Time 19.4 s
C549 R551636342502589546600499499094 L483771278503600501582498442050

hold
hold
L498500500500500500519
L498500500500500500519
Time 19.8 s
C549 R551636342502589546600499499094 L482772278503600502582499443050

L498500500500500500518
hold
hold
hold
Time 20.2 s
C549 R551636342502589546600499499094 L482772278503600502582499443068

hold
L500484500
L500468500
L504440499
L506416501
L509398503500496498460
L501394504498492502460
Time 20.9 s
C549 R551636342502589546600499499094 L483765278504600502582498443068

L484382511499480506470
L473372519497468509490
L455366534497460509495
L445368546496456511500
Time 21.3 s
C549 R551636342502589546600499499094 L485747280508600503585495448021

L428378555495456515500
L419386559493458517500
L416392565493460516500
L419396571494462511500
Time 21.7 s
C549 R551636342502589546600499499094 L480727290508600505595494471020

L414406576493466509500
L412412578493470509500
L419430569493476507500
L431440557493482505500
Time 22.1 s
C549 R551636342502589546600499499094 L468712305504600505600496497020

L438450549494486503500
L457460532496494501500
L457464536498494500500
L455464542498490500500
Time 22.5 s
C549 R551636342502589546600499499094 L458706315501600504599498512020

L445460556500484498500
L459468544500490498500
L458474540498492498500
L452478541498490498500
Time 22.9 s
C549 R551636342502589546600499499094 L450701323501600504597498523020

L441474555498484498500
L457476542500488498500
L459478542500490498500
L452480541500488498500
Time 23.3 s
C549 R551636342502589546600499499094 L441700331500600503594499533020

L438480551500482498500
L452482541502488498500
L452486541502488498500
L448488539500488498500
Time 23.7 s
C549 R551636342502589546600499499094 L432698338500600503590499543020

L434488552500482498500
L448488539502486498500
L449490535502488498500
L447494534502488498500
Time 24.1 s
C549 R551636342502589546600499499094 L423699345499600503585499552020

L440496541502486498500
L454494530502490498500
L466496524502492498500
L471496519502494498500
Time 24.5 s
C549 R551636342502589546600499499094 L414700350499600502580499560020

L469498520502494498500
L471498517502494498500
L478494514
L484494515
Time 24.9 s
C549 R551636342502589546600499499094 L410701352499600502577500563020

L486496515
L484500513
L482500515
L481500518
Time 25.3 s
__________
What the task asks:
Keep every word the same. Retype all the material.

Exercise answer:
Time 19.4 s
C549 R551636342502589546600499499094 L483771278503600501582498442050

hold
hold
L498500500500500500519
L498500500500500500519
Time 19.8 s
C549 R551636342502589546600499499094 L482772278503600502582499443050

L498500500500500500518
hold
hold
hold
Time 20.2 s
C549 R551636342502589546600499499094 L482772278503600502582499443068

hold
L500484500
L500468500
L504440499
L506416501
L509398503500496498460
L501394504498492502460
Time 20.9 s
C549 R551636342502589546600499499094 L483765278504600502582498443068

L484382511499480506470
L473372519497468509490
L455366534497460509495
L445368546496456511500
Time 21.3 s
C549 R551636342502589546600499499094 L485747280508600503585495448021

L428378555495456515500
L419386559493458517500
L416392565493460516500
L419396571494462511500
Time 21.7 s
C549 R551636342502589546600499499094 L480727290508600505595494471020

L414406576493466509500
L412412578493470509500
L419430569493476507500
L431440557493482505500
Time 22.1 s
C549 R551636342502589546600499499094 L468712305504600505600496497020

L438450549494486503500
L457460532496494501500
L457464536498494500500
L455464542498490500500
Time 22.5 s
C549 R551636342502589546600499499094 L458706315501600504599498512020

L445460556500484498500
L459468544500490498500
L458474540498492498500
L452478541498490498500
Time 22.9 s
C549 R551636342502589546600499499094 L450701323501600504597498523020

L441474555498484498500
L457476542500488498500
L459478542500490498500
L452480541500488498500
Time 23.3 s
C549 R551636342502589546600499499094 L441700331500600503594499533020

L438480551500482498500
L452482541502488498500
L452486541502488498500
L448488539500488498500
Time 23.7 s
C549 R551636342502589546600499499094 L432698338500600503590499543020

L434488552500482498500
L448488539502486498500
L449490535502488498500
L447494534502488498500
Time 24.1 s
C549 R551636342502589546600499499094 L423699345499600503585499552020

L440496541502486498500
L454494530502490498500
L466496524502492498500
L471496519502494498500
Time 24.5 s
C549 R551636342502589546600499499094 L414700350499600502580499560020

L469498520502494498500
L471498517502494498500
L478494514
L484494515
Time 24.9 s
C549 R551636342502589546600499499094 L410701352499600502577500563020

L486496515
L484500513
L482500515
L481500518
Time 25.3 s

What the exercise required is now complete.